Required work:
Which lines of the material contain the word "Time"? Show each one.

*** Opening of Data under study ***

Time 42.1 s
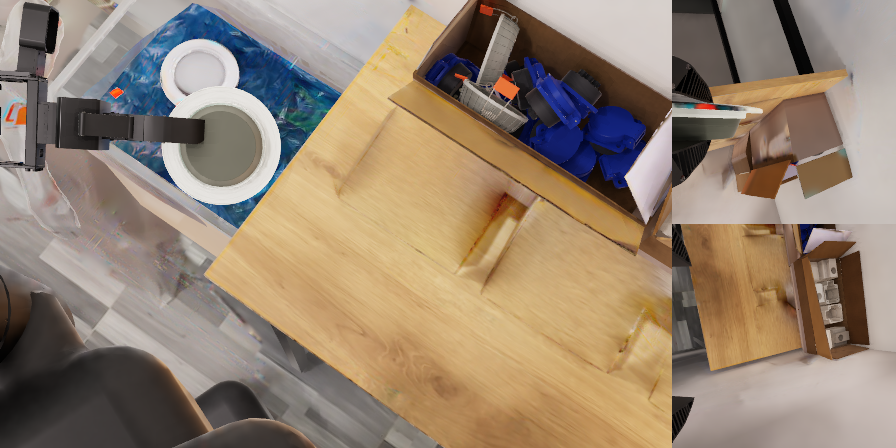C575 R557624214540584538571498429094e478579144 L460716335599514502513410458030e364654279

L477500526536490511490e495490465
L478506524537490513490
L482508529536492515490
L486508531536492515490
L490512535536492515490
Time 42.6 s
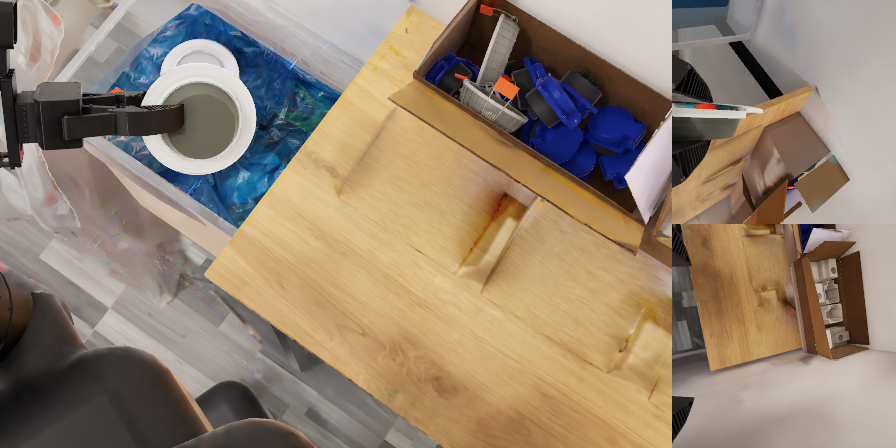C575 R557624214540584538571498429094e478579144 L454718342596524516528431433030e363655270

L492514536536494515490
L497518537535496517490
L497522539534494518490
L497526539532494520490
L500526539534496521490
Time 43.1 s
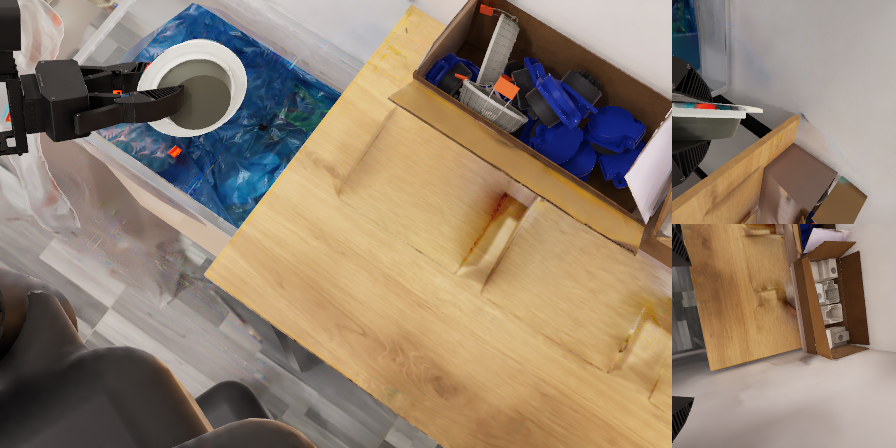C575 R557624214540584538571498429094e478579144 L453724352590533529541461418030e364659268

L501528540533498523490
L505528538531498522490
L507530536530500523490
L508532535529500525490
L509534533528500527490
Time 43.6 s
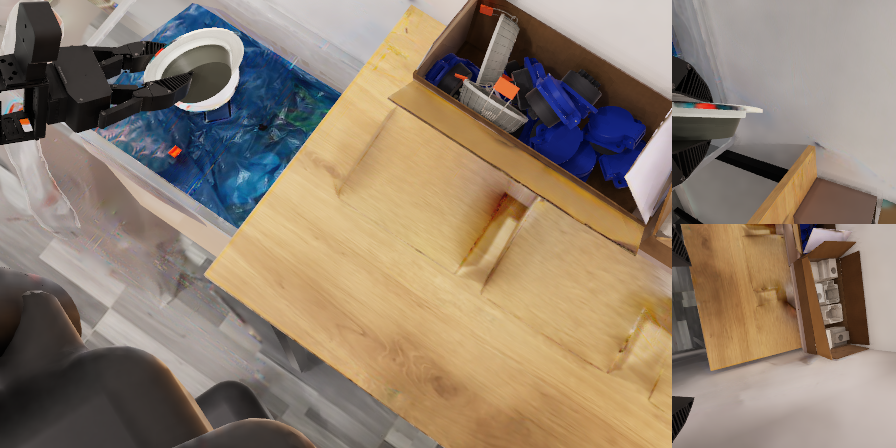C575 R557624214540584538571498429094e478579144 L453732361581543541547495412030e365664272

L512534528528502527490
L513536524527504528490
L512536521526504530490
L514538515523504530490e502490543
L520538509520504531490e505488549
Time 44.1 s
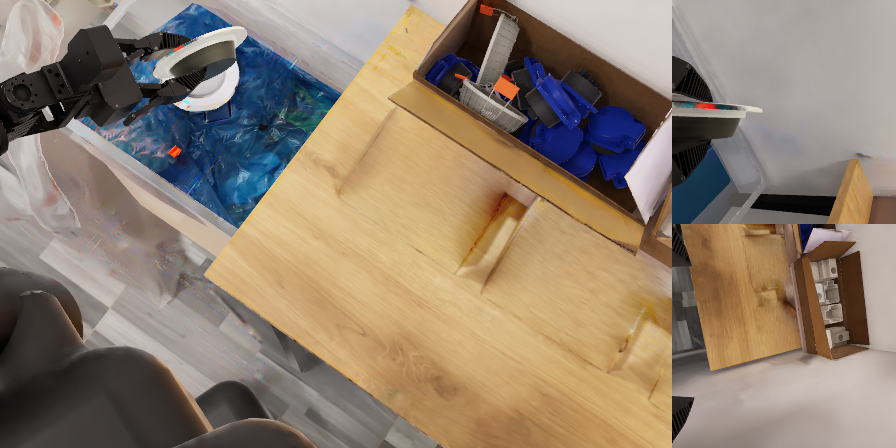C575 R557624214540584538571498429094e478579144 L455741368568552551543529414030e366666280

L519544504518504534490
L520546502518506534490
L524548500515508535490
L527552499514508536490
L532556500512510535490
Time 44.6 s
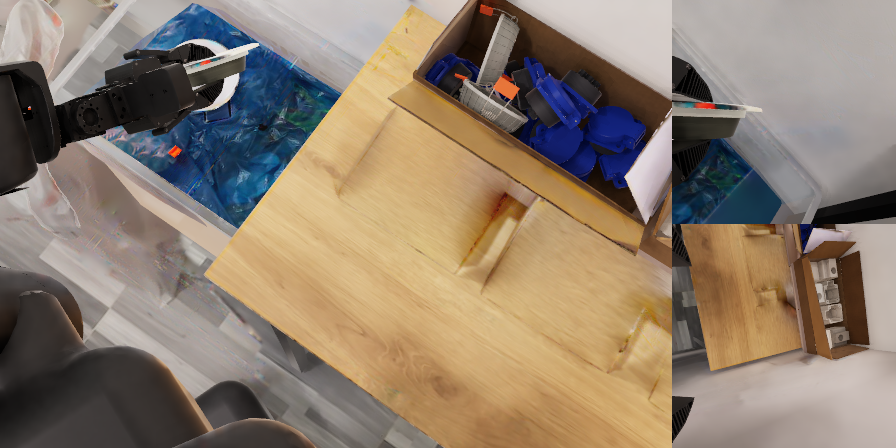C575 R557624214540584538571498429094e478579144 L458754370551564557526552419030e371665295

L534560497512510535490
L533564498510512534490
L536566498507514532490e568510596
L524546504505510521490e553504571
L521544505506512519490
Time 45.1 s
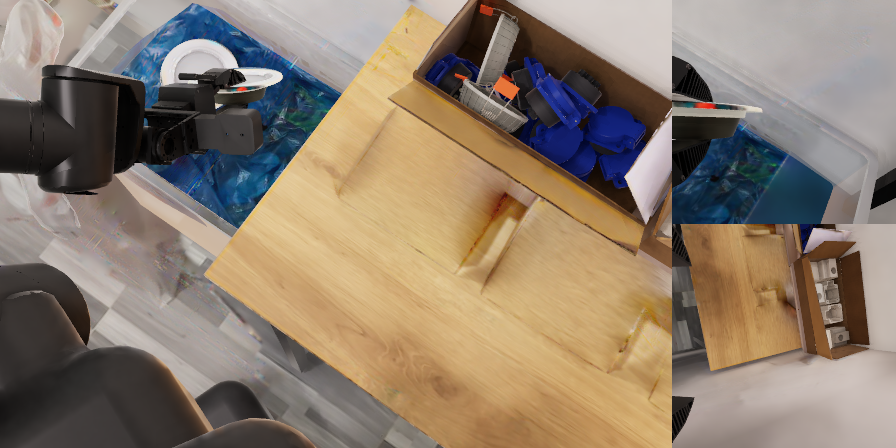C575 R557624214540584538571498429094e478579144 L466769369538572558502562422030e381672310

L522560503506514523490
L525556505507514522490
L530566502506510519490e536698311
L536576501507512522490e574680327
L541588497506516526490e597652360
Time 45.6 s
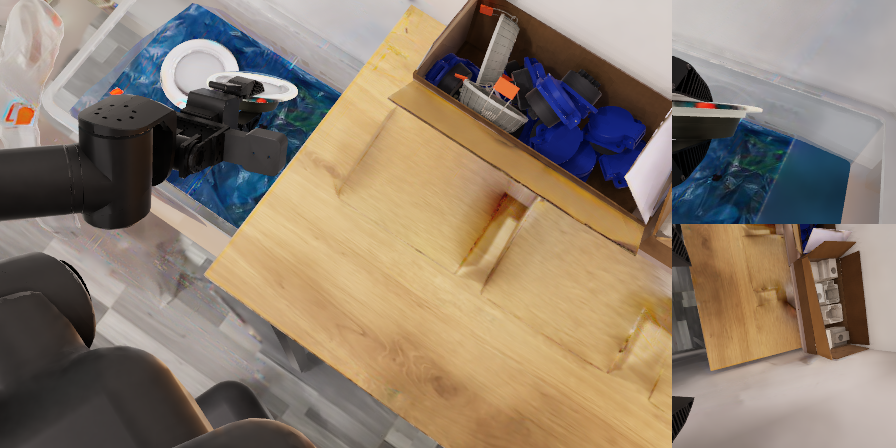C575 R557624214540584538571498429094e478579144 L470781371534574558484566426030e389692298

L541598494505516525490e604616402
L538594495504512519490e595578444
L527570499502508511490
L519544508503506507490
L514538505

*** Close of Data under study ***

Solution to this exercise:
Time 42.1 s
Time 42.6 s
Time 43.1 s
Time 43.6 s
Time 44.1 s
Time 44.6 s
Time 45.1 s
Time 45.6 s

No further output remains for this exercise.